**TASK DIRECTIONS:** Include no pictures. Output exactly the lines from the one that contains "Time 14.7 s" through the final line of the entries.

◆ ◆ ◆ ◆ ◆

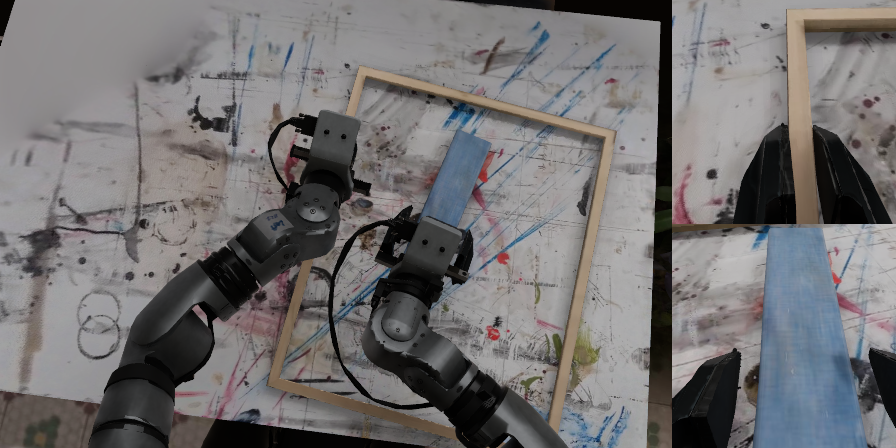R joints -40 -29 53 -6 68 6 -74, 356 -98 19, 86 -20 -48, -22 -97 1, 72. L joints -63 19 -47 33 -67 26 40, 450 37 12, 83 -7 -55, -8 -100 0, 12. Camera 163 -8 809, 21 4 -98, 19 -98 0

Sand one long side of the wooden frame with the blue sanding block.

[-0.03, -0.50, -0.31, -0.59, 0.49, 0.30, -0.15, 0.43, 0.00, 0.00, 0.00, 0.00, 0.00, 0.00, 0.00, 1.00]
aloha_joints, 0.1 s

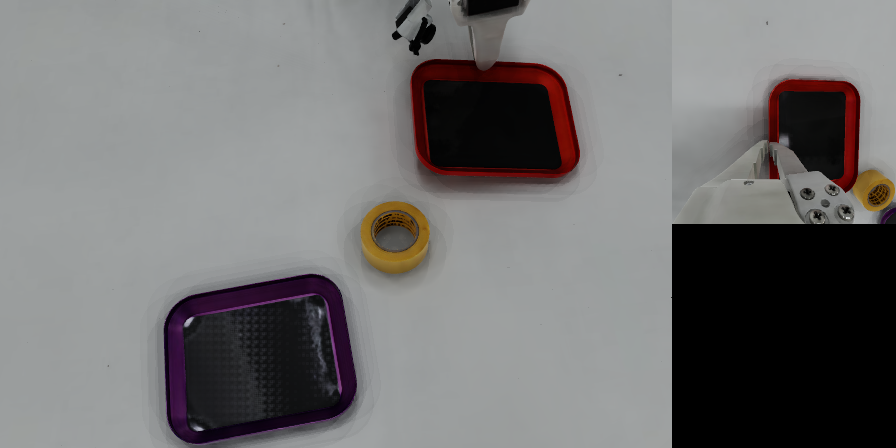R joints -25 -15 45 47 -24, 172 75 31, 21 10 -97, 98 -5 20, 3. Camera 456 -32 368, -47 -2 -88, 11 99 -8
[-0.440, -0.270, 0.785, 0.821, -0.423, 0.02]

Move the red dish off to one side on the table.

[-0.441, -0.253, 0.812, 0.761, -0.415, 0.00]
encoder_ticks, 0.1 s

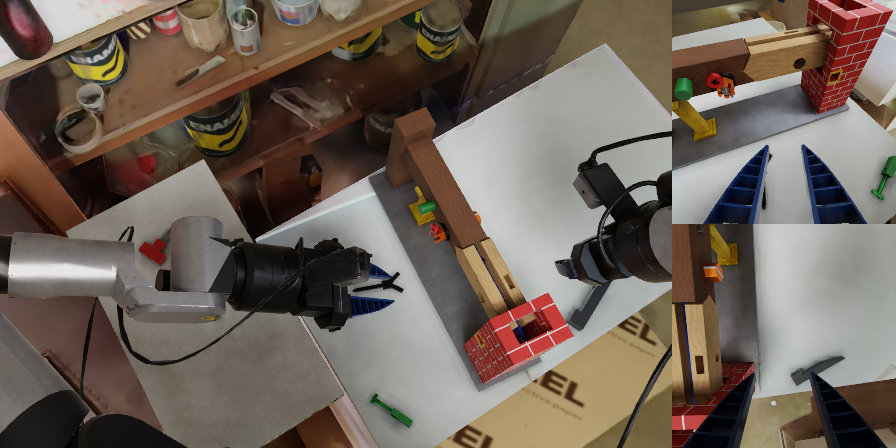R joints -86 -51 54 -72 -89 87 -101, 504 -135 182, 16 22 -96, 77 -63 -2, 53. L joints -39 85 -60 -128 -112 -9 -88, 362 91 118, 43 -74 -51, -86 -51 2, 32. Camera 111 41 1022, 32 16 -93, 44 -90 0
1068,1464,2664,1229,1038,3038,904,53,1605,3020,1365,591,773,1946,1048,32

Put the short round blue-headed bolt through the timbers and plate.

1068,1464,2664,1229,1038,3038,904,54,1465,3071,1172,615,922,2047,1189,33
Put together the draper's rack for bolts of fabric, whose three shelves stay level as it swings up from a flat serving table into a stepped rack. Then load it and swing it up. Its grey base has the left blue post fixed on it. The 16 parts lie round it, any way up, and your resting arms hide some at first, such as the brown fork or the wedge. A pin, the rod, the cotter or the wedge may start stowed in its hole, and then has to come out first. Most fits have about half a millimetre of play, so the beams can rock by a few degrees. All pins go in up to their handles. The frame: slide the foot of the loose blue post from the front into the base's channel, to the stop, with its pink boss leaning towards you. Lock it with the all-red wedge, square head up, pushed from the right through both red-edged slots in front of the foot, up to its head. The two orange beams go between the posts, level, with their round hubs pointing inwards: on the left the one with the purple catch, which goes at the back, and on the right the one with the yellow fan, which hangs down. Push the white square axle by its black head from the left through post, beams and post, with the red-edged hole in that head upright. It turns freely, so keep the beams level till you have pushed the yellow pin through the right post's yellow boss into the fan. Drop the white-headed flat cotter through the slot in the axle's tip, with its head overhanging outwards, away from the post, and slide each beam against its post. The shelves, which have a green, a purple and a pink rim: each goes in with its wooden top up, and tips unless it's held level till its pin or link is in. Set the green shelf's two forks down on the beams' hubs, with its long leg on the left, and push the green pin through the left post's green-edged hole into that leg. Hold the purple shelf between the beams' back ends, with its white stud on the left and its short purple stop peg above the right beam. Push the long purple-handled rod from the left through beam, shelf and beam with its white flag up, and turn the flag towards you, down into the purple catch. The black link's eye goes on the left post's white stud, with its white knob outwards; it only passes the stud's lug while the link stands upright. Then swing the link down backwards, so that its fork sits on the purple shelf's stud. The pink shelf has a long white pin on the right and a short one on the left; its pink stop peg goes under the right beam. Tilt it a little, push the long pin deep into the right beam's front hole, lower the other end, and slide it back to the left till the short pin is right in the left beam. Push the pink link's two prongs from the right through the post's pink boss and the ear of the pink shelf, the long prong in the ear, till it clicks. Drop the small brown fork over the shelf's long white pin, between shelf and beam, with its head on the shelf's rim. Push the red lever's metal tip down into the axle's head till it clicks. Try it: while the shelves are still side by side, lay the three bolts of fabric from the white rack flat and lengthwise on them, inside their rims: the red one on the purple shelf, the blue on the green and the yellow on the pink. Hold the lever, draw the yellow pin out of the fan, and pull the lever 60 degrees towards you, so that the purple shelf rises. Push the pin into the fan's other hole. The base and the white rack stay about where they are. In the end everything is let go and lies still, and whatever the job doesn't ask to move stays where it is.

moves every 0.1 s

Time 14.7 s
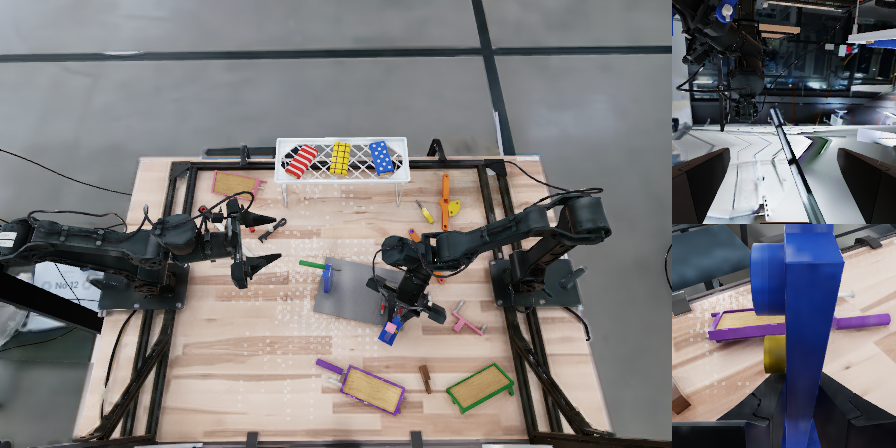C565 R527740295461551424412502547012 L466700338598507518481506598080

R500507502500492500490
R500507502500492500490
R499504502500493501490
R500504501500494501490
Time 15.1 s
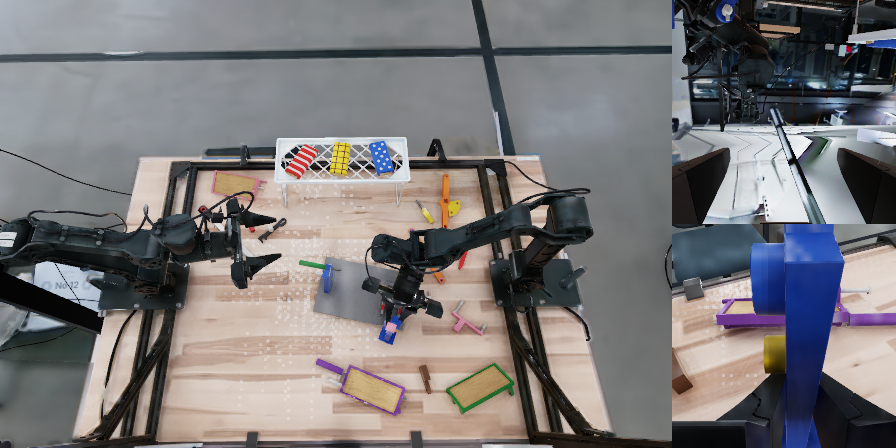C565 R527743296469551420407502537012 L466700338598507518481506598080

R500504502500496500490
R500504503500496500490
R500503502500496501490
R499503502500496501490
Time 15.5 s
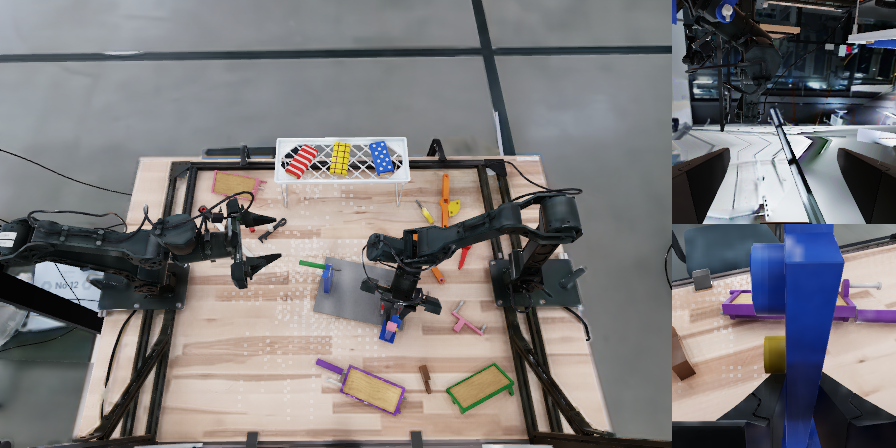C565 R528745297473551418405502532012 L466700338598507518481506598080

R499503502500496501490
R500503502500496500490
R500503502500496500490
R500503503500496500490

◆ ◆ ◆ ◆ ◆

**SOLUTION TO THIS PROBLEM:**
Time 14.7 s
C565 R527740295461551424412502547012 L466700338598507518481506598080

R500507502500492500490
R500507502500492500490
R499504502500493501490
R500504501500494501490
Time 15.1 s
C565 R527743296469551420407502537012 L466700338598507518481506598080

R500504502500496500490
R500504503500496500490
R500503502500496501490
R499503502500496501490
Time 15.5 s
C565 R528745297473551418405502532012 L466700338598507518481506598080

R499503502500496501490
R500503502500496500490
R500503502500496500490
R500503503500496500490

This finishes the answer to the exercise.